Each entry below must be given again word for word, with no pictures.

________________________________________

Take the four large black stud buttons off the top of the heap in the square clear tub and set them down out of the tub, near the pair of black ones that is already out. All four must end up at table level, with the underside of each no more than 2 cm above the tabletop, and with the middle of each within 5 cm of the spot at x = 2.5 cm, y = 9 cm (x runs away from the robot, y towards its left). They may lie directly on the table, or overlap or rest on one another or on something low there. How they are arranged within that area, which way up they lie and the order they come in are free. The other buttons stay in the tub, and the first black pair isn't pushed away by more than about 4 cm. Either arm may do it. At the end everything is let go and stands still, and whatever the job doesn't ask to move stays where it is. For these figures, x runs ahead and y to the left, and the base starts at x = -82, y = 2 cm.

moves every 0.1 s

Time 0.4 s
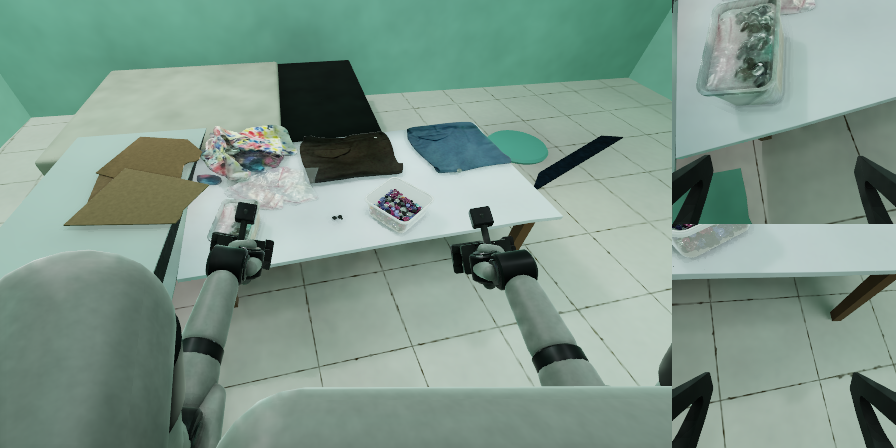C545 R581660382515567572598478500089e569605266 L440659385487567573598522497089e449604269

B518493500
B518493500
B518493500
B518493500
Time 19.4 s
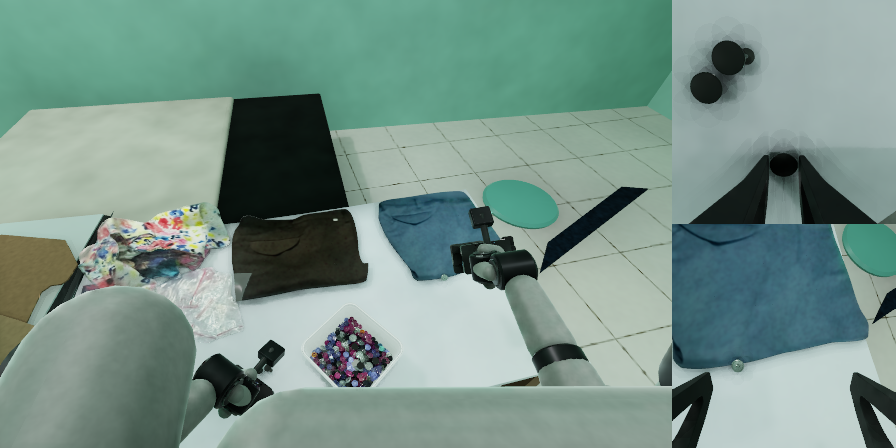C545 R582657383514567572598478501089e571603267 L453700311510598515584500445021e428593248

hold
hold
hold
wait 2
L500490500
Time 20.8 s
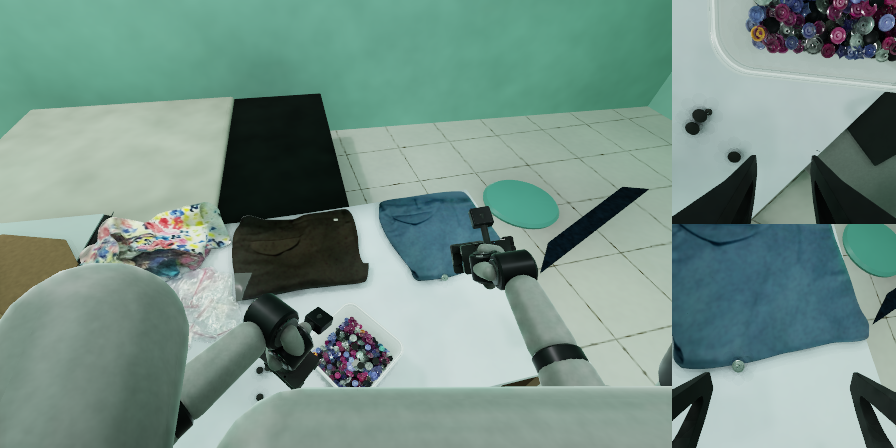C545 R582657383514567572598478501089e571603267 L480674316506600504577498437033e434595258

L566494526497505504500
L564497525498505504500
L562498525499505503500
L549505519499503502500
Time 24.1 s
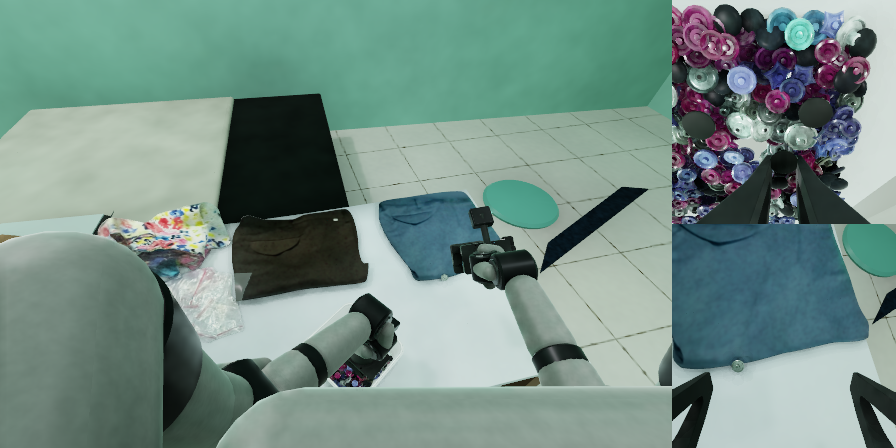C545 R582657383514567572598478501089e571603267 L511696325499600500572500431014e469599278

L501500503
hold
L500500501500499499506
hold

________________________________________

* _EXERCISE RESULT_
Take the four large black stud buttons off the top of the heap in the square clear tub and set them down out of the tub, near the pair of black ones that is already out. All four must end up at table level, with the underside of each no more than 2 cm above the tabletop, and with the middle of each within 5 cm of the spot at x = 2.5 cm, y = 9 cm (x runs away from the robot, y towards its left). They may lie directly on the table, or overlap or rest on one another or on something low there. How they are arranged within that area, which way up they lie and the order they come in are free. The other buttons stay in the tub, and the first black pair isn't pushed away by more than about 4 cm. Either arm may do it. At the end everything is let go and stands still, and whatever the job doesn't ask to move stays where it is. For these figures, x runs ahead and y to the left, and the base starts at x = -82, y = 2 cm.

moves every 0.1 s

Time 0.4 s
C545 R581660382515567572598478500089e569605266 L440659385487567573598522497089e449604269

B518493500
B518493500
B518493500
B518493500
Time 19.4 s
C545 R582657383514567572598478501089e571603267 L453700311510598515584500445021e428593248

hold
hold
hold
wait 2
L500490500
Time 20.8 s
C545 R582657383514567572598478501089e571603267 L480674316506600504577498437033e434595258

L566494526497505504500
L564497525498505504500
L562498525499505503500
L549505519499503502500
Time 24.1 s
C545 R582657383514567572598478501089e571603267 L511696325499600500572500431014e469599278

L501500503
hold
L500500501500499499506
hold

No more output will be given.